The road to hell is paved with good intentions… and lined with trees of ignorance. There’s no other way to explain the annual display of barminess that accompanies Rakshabandhan by one enlightened group or another
Last year, the government of Daman & Diu instructed its female employees to produce some sweet brotherly love for male colleagues, on demand. Why, one might understandably wonder? It was in the spirit of fostering ‘brotherhood’ among staffers. Withering disapproval from employees, acerbic comments from the media, and eye-rolls from the rest of the country forced the powers-that-be to hastily withdraw the odd circular within 24 hours. If nothing else, this peculiar attempt at enforced sibling-hood debacle should have been a lesson in don’t-try-to-fuck-with-our-few-midweek-holidays-especially-if-it-messes-with-our-long-weekend-plans for the government. Bhaichaara toh theek hai, but the sanctity of long weekends is inviolable.
This year, the Chilkur Balaji Temple in Hyderabad has jumped into the fray to see if it can outdo the government in cobbling together a useless quick-fix to the plague of sexual harassment and assault that we’ve seen, yet again, the country to be in the thick of. The temple has invited/challenged young men to get a woman, any woman, to tie him a rakhi, following which he must accept her as a sister for life. Additionally, it was announced that on the day of the actual festival — August 26 — rakhis will be kept for women devotees to lace around the wrist of any man on the premises of the temple. It is like a breakfast buffet of brothers, so pile up the plates, ladies.

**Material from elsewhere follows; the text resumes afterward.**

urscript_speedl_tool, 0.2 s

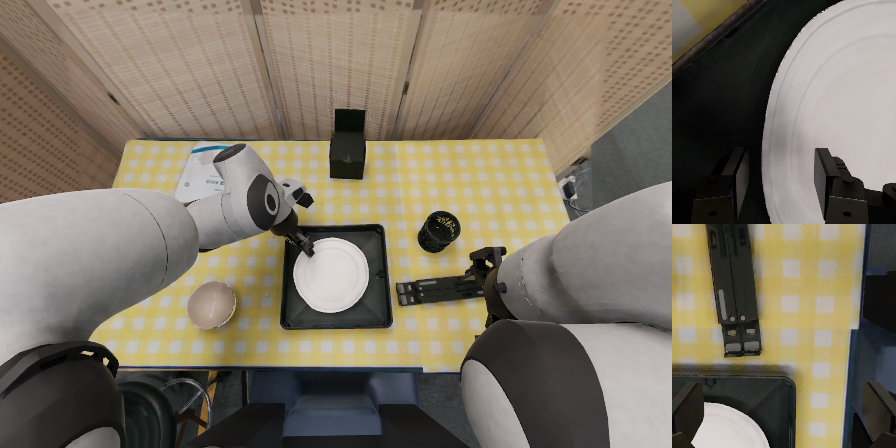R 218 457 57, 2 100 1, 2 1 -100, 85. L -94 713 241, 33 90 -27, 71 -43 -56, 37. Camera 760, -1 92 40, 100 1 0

It’s like a Triwizard Tournament, and the eager temple is Religious Regiment’s chosen champion, competing for the top honours in absurdity, and trying to snatch the title from the tentacles of defending champions Gormless Gormint, while also beating the eminently enthusiastic Sanskaar Screwballs.
But we can’t really blame temples, the government, or the talented weavers of the country’s delicate moral fabric. It’s really not them, it’s us. We’re a country obsessed with forging entirely unwanted relationships.
As a not-so-young Indian woman who was, some years ago, married off to a Krishna idol in the hopes of dispelling the perplexing dosh-es obstinately hovering in my kundali and thwarting my extended family’s not insubstantial efforts to pack me off to the land of marital bliss — I can say this with some authority: we don’t throw money at problems, we throw relationships at them.
Forcing relationships where there exist none comes so naturally to us that it might as well be coded in our DNA. We’ve even immortalised it in our National Pledge (all Indians are my brothers and sisters). We call the holders of our highest offices — the president and the prime minister — Pranabda and Narendra Bhai, if we’re inclined to show our fondness of them. From the taxi driver to the plumber, the milkman, postman, watchman — basically every person in our universe that we women don’t instinctively consider copulation material — is, by default, relegated to some variation of the uncle-brother designation: bhaiya, kaka, chacha, paaji, dada… You get the drift.
Strangely enough, that doesn’t seem to be stopping any sexual predator from harassing, pawing, or raping the women they’ve decided to target. So what are a few colourful threads tied on a man’s wrist by a random woman supposed to achieve, exactly? What secret magical oils are these geniuses concealing within these rakhis that their mere existence will prompt lecherous men to go from balatkari to brahmachari?
Nothing. Rakhis are as effective at curbing sexual violence, as my hasty ‘wedding’ to my parents’ god was, in changing my unmarried status.
In a country where everything, from Chowmein to cell phones, meat to mannequins, and condoms to celestial bodies are repeatedly, and in all seriousness, are blamed for rape, it really shouldn’t come as a surprise to anyone that forcing a filial connection is the answer to a pretty straightforward question: How can we tackle the problem of sexual violence against women? By teaching men that women are human beings, not objects meant to absorb their rage, or a stage for their performance of power and domination.
Perhaps, if powerful religious and governmental institutions diverted their funds from hare-brained schemes like rakhi-tying, and used them to run sensitisation programmes for men instead, we’d actually see the needle move a few inches on this gargantuan problems.
If there’s still any doubt that throwing relationships at people to shame them into virtuousness doesn’t work, let’s take a moment to remember that our most famous local porn character is Savita Bhabhi. Bhabhi, as in brother’s wife. As in the woman who is supposedly the mother/sister equivalent for a man.
Case closed. Now let’s go back to watching Game of Thrones and dissecting Cersei and Jaime’s relationship with morbid fascination.